TrainerLN In reply to Trinosaur [2014-03-04 04:41:26 +0000 UTC]
Okay, first of all I want to say I've been enjoying your watercolors since you started posting them. They're pretty fab, and your color pallets are awesome as well (also, kudos on getting to sell your art!).
One area I think you could improve in (based on this particular picture at any rate) is the "cleanliness" of your coloring, so to speak. Not to be confused with having a muddy pallet or messy lines or anything like that, both those things are quite lovely in your work as a whole.
I'm talking in particular about the quality of your shadows and the places where the paint "leaked" into spots its not supposed to be. Its less apparent in your paintings where you have many, many layers of color, but because you've only really got two colors here it jumps out.

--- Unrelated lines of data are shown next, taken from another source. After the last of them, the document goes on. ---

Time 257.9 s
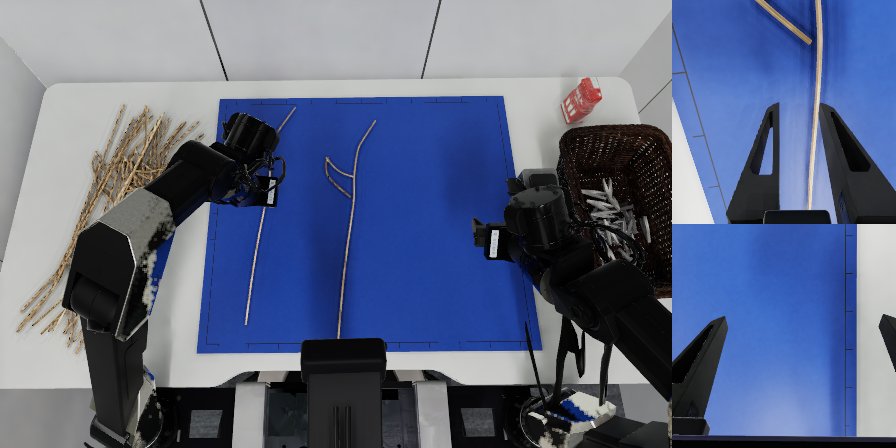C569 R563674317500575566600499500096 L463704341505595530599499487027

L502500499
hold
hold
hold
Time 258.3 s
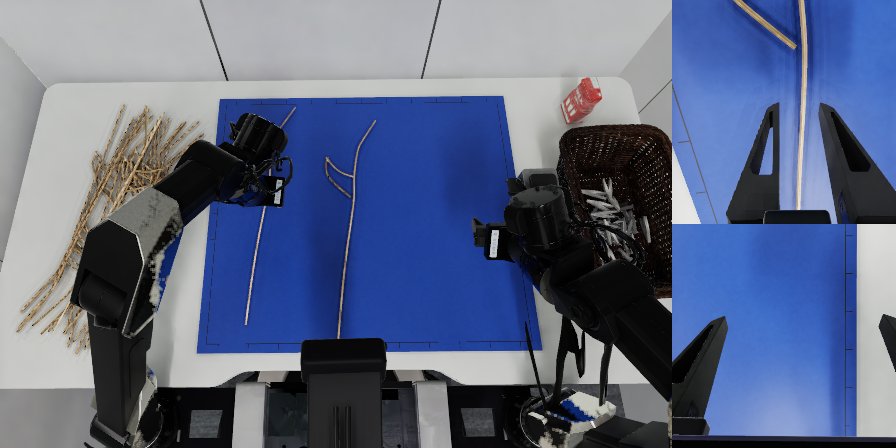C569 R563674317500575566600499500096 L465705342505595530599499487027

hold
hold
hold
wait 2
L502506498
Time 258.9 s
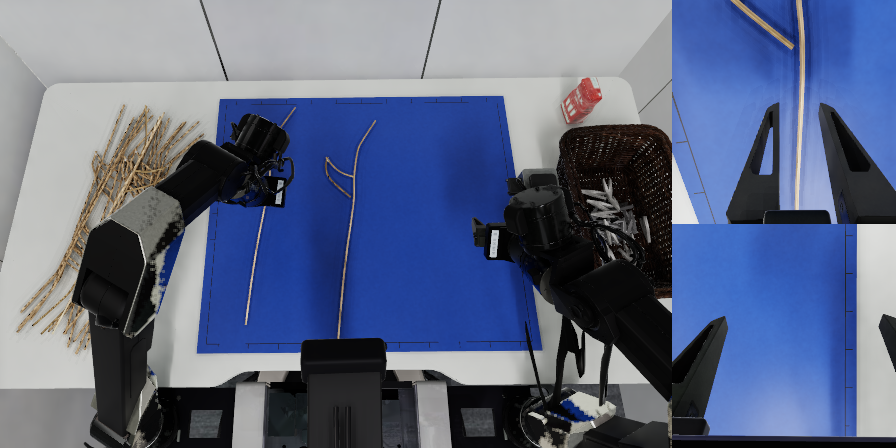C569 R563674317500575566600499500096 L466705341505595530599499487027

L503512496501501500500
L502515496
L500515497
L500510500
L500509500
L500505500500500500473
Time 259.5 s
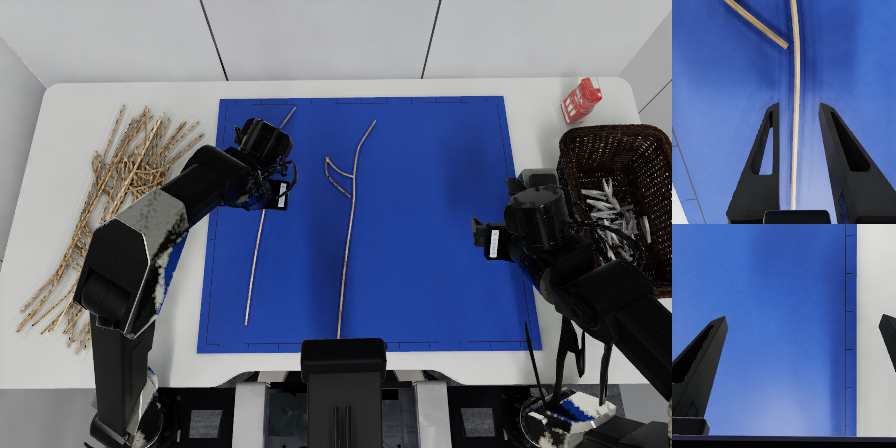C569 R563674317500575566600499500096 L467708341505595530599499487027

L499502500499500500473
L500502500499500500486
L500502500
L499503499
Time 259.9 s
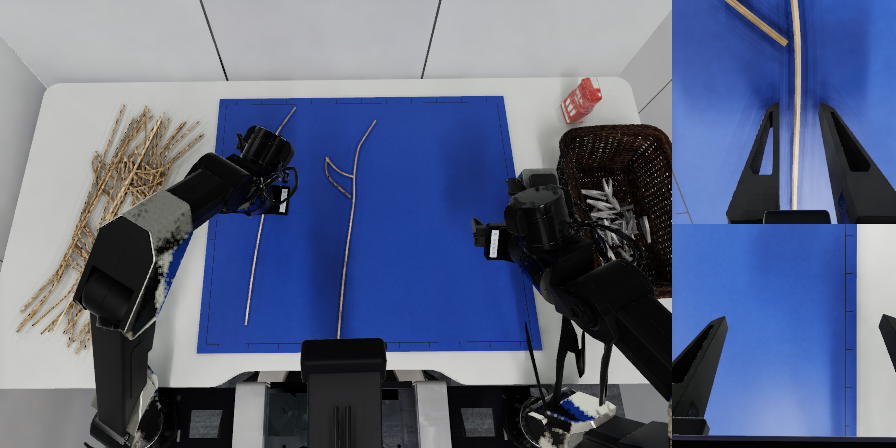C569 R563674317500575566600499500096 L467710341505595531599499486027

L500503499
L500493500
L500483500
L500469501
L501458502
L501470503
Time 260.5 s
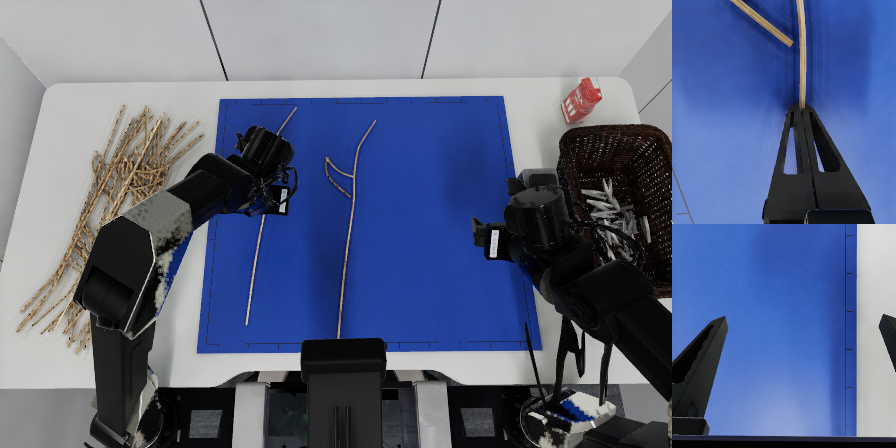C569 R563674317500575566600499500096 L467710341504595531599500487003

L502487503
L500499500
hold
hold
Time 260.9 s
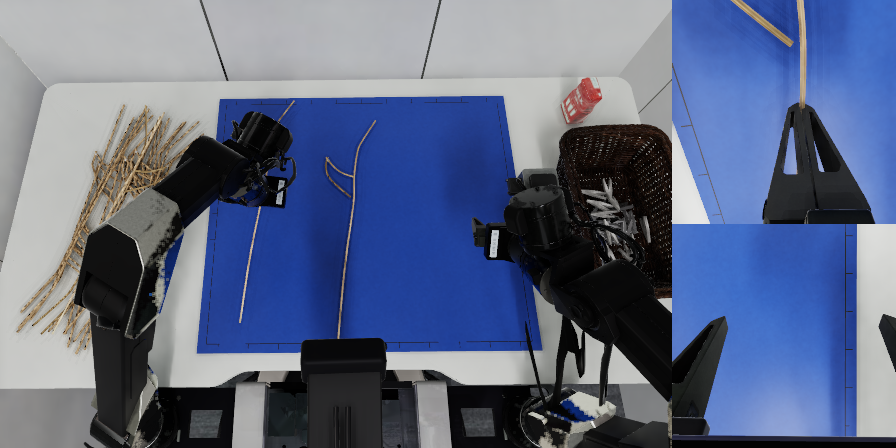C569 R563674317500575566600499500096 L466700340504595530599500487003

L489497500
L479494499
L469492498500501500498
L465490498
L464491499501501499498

One way I've discovered to fix that is to continue working the painting while its still wet. Just a little bit before what you might describe as "tacky" is when I get the best results (I can only assume you painted a base layer of pink, let it dry and then did the shadow since that's the look I usually get when I use that method to paint).
Another fancy trick is if your paint bleeds outside the lines, as long as its not completely dried out, you can actually erase it by rubbing the spot away with a slightly damp brush. Doing that when the wash is just a little tacky gets the best results, I find, though you can absolutely do it as soon as it happens as long as you're careful.
Last thing I wanted to mention was your digital clean up, which is something I find endlessly frustrating to get right myself. I recently found that using the Levels menu to bump up the white just enough to take away the grain of the paper in the negative space works fabulously. And if it washes out your colors, pushing the saturation up in kind seems to fix it (in my experience, anyway). Alternatively, selecting the negative space with the magic wand tool and just deleting it works as well, but only if you've been good about not having holes in your lineart (a bit of lasso tool shenanigans will reverse it if the magic wand selects a white portion of your subject).
Hopefully I haven't come off as condescending or nasty or anything (I promise it wasn't my intention if I have), I just had a really hardcore professor who taught me how to paint, and some of the tricks he taught blew my mind with how different the finished piece wound up looking from my usual.
Anyway, like I said, I'm really enjoying seeing your paintings and watching you refine your technique, and I can't wait to see more.